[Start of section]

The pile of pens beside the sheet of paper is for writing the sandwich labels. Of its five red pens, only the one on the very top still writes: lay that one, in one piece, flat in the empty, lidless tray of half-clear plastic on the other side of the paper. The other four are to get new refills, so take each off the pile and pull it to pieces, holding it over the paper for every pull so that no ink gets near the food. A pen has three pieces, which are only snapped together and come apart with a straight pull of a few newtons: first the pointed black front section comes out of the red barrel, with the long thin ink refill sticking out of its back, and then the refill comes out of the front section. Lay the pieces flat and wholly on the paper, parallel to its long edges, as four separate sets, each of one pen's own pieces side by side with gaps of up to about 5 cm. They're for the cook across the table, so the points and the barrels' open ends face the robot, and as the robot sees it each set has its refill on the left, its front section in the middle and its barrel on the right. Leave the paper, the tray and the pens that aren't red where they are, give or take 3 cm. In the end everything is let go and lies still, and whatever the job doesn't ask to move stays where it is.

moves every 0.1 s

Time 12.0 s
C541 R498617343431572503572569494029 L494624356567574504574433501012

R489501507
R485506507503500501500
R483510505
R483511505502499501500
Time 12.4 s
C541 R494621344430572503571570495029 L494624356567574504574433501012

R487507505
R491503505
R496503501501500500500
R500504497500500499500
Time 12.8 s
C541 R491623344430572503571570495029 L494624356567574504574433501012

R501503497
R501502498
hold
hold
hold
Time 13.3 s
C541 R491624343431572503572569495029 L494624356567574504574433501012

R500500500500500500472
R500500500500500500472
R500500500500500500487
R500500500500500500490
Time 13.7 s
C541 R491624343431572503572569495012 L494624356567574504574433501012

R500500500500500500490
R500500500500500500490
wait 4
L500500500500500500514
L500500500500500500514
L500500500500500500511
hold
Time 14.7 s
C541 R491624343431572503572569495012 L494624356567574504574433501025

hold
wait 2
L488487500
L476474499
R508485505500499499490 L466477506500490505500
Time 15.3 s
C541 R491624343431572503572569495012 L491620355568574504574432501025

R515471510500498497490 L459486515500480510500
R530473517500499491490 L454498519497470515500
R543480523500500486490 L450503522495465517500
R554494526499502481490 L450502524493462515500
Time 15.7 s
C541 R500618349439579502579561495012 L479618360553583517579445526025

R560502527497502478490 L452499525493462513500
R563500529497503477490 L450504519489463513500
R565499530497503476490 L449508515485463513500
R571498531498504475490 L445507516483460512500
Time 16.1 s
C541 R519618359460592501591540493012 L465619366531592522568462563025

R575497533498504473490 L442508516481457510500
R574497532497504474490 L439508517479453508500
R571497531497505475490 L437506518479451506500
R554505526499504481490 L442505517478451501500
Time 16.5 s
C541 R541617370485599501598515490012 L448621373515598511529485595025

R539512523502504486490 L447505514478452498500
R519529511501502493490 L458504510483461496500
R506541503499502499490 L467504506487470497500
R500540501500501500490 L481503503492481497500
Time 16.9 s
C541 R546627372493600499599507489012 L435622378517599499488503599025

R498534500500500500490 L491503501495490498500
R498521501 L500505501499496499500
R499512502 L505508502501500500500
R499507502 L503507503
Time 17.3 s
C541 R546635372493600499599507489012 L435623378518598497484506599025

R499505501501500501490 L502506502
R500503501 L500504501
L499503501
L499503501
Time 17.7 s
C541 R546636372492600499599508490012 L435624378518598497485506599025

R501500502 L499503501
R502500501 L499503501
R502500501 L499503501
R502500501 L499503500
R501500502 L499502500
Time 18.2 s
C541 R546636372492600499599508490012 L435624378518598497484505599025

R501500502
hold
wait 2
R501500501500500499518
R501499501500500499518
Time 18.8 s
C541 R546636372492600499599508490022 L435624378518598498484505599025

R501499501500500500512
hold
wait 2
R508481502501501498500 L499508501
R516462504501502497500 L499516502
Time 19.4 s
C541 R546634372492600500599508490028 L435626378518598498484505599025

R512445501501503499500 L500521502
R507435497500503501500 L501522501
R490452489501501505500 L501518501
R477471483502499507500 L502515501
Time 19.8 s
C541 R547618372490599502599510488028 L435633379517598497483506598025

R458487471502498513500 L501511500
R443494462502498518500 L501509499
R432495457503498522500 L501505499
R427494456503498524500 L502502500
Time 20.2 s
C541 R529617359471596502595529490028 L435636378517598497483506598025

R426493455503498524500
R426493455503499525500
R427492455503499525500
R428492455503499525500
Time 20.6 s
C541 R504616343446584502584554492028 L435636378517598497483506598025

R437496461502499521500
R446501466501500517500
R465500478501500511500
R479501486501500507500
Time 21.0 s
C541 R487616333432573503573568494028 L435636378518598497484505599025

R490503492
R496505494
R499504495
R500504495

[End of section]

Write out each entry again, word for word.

The pile of pens beside the sheet of paper is for writing the sandwich labels. Of its five red pens, only the one on the very top still writes: lay that one, in one piece, flat in the empty, lidless tray of half-clear plastic on the other side of the paper. The other four are to get new refills, so take each off the pile and pull it to pieces, holding it over the paper for every pull so that no ink gets near the food. A pen has three pieces, which are only snapped together and come apart with a straight pull of a few newtons: first the pointed black front section comes out of the red barrel, with the long thin ink refill sticking out of its back, and then the refill comes out of the front section. Lay the pieces flat and wholly on the paper, parallel to its long edges, as four separate sets, each of one pen's own pieces side by side with gaps of up to about 5 cm. They're for the cook across the table, so the points and the barrels' open ends face the robot, and as the robot sees it each set has its refill on the left, its front section in the middle and its barrel on the right. Leave the paper, the tray and the pens that aren't red where they are, give or take 3 cm. In the end everything is let go and lies still, and whatever the job doesn't ask to move stays where it is.

moves every 0.1 s

Time 12.0 s
C541 R498617343431572503572569494029 L494624356567574504574433501012

R489501507
R485506507503500501500
R483510505
R483511505502499501500
Time 12.4 s
C541 R494621344430572503571570495029 L494624356567574504574433501012

R487507505
R491503505
R496503501501500500500
R500504497500500499500
Time 12.8 s
C541 R491623344430572503571570495029 L494624356567574504574433501012

R501503497
R501502498
hold
hold
hold
Time 13.3 s
C541 R491624343431572503572569495029 L494624356567574504574433501012

R500500500500500500472
R500500500500500500472
R500500500500500500487
R500500500500500500490
Time 13.7 s
C541 R491624343431572503572569495012 L494624356567574504574433501012

R500500500500500500490
R500500500500500500490
wait 4
L500500500500500500514
L500500500500500500514
L500500500500500500511
hold
Time 14.7 s
C541 R491624343431572503572569495012 L494624356567574504574433501025

hold
wait 2
L488487500
L476474499
R508485505500499499490 L466477506500490505500
Time 15.3 s
C541 R491624343431572503572569495012 L491620355568574504574432501025

R515471510500498497490 L459486515500480510500
R530473517500499491490 L454498519497470515500
R543480523500500486490 L450503522495465517500
R554494526499502481490 L450502524493462515500
Time 15.7 s
C541 R500618349439579502579561495012 L479618360553583517579445526025

R560502527497502478490 L452499525493462513500
R563500529497503477490 L450504519489463513500
R565499530497503476490 L449508515485463513500
R571498531498504475490 L445507516483460512500
Time 16.1 s
C541 R519618359460592501591540493012 L465619366531592522568462563025

R575497533498504473490 L442508516481457510500
R574497532497504474490 L439508517479453508500
R571497531497505475490 L437506518479451506500
R554505526499504481490 L442505517478451501500
Time 16.5 s
C541 R541617370485599501598515490012 L448621373515598511529485595025

R539512523502504486490 L447505514478452498500
R519529511501502493490 L458504510483461496500
R506541503499502499490 L467504506487470497500
R500540501500501500490 L481503503492481497500
Time 16.9 s
C541 R546627372493600499599507489012 L435622378517599499488503599025

R498534500500500500490 L491503501495490498500
R498521501 L500505501499496499500
R499512502 L505508502501500500500
R499507502 L503507503
Time 17.3 s
C541 R546635372493600499599507489012 L435623378518598497484506599025

R499505501501500501490 L502506502
R500503501 L500504501
L499503501
L499503501
Time 17.7 s
C541 R546636372492600499599508490012 L435624378518598497485506599025

R501500502 L499503501
R502500501 L499503501
R502500501 L499503501
R502500501 L499503500
R501500502 L499502500
Time 18.2 s
C541 R546636372492600499599508490012 L435624378518598497484505599025

R501500502
hold
wait 2
R501500501500500499518
R501499501500500499518
Time 18.8 s
C541 R546636372492600499599508490022 L435624378518598498484505599025

R501499501500500500512
hold
wait 2
R508481502501501498500 L499508501
R516462504501502497500 L499516502
Time 19.4 s
C541 R546634372492600500599508490028 L435626378518598498484505599025

R512445501501503499500 L500521502
R507435497500503501500 L501522501
R490452489501501505500 L501518501
R477471483502499507500 L502515501
Time 19.8 s
C541 R547618372490599502599510488028 L435633379517598497483506598025

R458487471502498513500 L501511500
R443494462502498518500 L501509499
R432495457503498522500 L501505499
R427494456503498524500 L502502500
Time 20.2 s
C541 R529617359471596502595529490028 L435636378517598497483506598025

R426493455503498524500
R426493455503499525500
R427492455503499525500
R428492455503499525500
Time 20.6 s
C541 R504616343446584502584554492028 L435636378517598497483506598025

R437496461502499521500
R446501466501500517500
R465500478501500511500
R479501486501500507500
Time 21.0 s
C541 R487616333432573503573568494028 L435636378518598497484505599025

R490503492
R496505494
R499504495
R500504495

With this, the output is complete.